Today as I was contemplating the cross I wondered what it must have been like to be there. I’m pretty sure I would have stood in the crowd among the doubters wondering what in the world just happened. And, I am sure I would have been a little angry in my grief and wondered, “Now what? What does this mean for my life? I had counted on Jesus and now He’s dead, hope is gone.”
On that day, I would have made up a story about what the rest of my life would look like without Jesus. I wonder how many of his followers made up stories that day about the rest of their lives.
I used to make up stories about my life.
Making up stories is useful because it means I don’t have to face my real fears in any tangible way. Sadly, it also keeps me from doing truly great things.
I stood for so many years in the chaos of my home thinking that if I took a stand against it I would have no income, be rejected by the church and end up alone and miserable, it was a story I played out over and over again in my head. Crazy thing is, I was alone and miserable. I made up things in my head that kept me stuck, fearful and alone.
Funny how that works, our greatest fear becomes our reality if we don’t face it.
I didn’t do any of the things that could have to make my life better. I stayed stuck in the story I had rehearsed in my head so many times. I didn’t dare to risk something better for myself and my family.
If I was standing in the crowd that day I’m pretty sure I would have made up a story about my future now that Jesus was gone, just like Peter did. He denied him three times because he lived into the story he’d rehearsed in his head instead of God’s story for his life.
If I would have continued to live my story instead of God’s I would have missed out on the fun and love I have in my marriage today. I would have missed the second chapter of my marriage. I would have missed all of the joy that comes with choosing to step directly into my fear and having God catch me.
Instead, I didn’t give up, I choose to trust God in the middle of my darkest night and believe that what He did with the Resurrection He could do that in my life. I also I reached out and asked for help.

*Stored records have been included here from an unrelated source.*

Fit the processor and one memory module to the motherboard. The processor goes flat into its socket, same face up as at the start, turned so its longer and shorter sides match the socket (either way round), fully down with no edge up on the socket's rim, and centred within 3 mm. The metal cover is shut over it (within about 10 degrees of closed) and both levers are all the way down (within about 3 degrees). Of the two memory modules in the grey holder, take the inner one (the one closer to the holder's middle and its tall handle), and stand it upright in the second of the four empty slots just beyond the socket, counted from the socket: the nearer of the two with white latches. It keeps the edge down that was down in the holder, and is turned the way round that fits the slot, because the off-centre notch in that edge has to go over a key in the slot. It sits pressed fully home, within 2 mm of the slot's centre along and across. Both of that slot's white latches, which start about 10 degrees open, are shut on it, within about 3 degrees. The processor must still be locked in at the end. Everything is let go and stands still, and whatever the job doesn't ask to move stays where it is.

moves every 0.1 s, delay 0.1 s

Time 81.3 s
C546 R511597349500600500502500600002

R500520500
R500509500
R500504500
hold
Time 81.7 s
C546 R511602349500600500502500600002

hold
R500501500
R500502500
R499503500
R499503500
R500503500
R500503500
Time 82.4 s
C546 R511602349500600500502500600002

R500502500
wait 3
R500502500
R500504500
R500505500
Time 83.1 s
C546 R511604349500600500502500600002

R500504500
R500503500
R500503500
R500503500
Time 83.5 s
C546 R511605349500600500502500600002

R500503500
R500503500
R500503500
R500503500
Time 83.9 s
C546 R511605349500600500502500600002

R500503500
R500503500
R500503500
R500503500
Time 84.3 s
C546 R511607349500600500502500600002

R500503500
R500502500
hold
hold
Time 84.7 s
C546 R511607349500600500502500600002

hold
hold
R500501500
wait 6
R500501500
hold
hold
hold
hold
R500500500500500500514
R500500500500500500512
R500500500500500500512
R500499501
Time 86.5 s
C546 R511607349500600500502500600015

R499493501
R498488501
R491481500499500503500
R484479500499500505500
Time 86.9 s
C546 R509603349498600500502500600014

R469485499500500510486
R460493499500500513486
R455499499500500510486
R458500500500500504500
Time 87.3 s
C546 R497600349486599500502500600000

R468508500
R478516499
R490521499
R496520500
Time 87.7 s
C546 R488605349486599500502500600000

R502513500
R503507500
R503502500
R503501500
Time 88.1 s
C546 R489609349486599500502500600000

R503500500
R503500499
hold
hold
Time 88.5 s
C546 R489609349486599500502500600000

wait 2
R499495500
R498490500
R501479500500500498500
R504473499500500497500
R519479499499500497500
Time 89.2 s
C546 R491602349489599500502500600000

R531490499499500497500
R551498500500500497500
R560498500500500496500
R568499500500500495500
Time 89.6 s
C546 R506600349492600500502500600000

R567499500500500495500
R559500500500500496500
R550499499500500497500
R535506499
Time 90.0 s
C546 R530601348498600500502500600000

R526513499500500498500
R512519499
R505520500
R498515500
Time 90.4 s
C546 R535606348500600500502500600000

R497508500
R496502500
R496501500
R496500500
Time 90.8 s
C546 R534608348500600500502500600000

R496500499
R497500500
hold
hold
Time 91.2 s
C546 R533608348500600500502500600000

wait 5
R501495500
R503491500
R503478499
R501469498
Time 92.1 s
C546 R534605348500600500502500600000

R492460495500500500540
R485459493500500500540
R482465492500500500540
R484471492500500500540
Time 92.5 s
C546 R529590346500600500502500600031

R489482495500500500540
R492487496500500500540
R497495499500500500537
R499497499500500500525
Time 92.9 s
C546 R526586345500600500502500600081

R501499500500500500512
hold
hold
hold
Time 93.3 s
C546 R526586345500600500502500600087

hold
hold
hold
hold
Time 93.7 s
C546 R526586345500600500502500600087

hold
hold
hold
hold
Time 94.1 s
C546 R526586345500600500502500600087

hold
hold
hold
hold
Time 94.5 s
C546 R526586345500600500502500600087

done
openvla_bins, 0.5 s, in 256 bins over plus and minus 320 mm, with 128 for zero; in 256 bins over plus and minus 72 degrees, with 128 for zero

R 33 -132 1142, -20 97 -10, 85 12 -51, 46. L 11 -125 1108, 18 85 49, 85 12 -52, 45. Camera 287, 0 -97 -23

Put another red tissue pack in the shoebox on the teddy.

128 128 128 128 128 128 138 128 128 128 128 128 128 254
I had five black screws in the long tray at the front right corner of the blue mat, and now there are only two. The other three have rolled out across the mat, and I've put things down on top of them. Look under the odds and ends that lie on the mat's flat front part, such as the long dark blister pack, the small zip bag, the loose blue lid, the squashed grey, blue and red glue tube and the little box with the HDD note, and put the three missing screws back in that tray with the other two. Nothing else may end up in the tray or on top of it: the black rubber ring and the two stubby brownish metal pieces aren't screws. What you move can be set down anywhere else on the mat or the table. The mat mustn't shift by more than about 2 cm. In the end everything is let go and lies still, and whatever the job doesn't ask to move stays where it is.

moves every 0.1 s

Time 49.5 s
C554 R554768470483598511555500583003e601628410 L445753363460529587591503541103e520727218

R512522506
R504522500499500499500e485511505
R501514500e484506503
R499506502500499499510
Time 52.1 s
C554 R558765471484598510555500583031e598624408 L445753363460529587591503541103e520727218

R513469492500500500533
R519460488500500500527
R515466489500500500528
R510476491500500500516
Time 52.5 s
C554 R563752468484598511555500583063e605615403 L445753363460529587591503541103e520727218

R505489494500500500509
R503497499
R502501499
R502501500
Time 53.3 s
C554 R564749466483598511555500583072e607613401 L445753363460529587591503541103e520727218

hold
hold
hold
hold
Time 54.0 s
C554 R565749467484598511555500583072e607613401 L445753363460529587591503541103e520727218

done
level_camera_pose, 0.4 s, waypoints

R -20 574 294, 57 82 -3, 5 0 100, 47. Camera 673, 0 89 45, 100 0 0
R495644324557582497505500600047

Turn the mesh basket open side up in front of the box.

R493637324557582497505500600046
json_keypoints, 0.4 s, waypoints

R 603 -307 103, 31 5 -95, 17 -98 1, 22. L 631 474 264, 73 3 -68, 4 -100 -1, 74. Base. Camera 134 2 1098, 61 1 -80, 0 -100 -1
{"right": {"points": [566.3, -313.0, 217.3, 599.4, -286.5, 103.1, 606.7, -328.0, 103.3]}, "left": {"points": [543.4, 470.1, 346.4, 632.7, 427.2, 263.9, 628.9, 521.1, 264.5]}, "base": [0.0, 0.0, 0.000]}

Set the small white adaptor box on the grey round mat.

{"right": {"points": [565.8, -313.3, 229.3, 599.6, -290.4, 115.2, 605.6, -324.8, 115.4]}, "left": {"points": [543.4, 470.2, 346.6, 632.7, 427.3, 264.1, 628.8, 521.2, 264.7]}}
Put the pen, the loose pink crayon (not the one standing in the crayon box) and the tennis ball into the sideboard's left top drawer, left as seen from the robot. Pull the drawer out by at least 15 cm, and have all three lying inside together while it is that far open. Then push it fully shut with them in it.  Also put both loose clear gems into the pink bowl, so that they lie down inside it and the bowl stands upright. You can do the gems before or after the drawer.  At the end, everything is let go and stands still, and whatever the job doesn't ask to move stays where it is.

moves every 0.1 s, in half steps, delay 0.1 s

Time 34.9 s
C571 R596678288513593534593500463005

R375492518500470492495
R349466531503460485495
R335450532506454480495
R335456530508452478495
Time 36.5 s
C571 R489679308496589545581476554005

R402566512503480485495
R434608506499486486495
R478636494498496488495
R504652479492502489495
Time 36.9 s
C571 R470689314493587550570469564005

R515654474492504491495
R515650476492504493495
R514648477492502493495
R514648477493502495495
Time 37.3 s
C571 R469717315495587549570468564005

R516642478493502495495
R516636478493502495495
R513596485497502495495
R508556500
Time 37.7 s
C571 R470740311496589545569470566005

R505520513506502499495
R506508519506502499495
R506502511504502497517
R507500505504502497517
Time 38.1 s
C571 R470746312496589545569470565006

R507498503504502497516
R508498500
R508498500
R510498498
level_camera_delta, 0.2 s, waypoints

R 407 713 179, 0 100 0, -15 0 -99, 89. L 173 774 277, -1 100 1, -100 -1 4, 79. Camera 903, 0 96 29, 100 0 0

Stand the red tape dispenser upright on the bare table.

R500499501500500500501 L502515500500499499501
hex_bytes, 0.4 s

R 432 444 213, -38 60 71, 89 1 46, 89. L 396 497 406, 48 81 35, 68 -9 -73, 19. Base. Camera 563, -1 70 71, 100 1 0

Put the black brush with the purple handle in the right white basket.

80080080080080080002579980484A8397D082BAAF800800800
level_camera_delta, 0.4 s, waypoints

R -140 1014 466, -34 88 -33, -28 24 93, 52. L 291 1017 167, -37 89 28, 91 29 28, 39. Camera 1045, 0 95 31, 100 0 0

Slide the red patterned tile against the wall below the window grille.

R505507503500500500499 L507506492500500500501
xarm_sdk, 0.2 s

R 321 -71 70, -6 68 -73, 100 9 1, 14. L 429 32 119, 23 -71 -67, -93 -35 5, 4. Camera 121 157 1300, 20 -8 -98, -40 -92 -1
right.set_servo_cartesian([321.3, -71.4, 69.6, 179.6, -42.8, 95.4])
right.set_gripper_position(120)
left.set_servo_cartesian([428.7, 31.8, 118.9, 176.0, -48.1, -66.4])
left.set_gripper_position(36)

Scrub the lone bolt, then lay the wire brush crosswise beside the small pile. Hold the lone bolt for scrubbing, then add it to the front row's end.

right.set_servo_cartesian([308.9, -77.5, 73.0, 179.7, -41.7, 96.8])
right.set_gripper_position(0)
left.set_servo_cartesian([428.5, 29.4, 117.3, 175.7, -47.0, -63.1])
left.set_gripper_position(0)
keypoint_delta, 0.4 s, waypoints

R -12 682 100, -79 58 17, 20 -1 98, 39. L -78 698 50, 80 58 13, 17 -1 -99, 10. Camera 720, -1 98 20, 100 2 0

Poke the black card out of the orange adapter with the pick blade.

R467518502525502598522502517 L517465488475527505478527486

Peter took a huge fall but he didn’t give up, Jesus was crucified but He didn’t stop there. My marriage was a mess, but we didn’t give up and what happens next in each of our lives is unbelievable. Peter becomes the head of the church, Jesus comes back from the dead and my marriage is alive and thriving.
Why, because we chose to step into God’s story instead of our own, we didn’t give up.
What about you? What story have you made up about your future that has caused you to give up in one or more areas of your life? What fear do you need to step into to take the next step toward reaching your dream? What part of your life do you need to step out of your story and into God’s?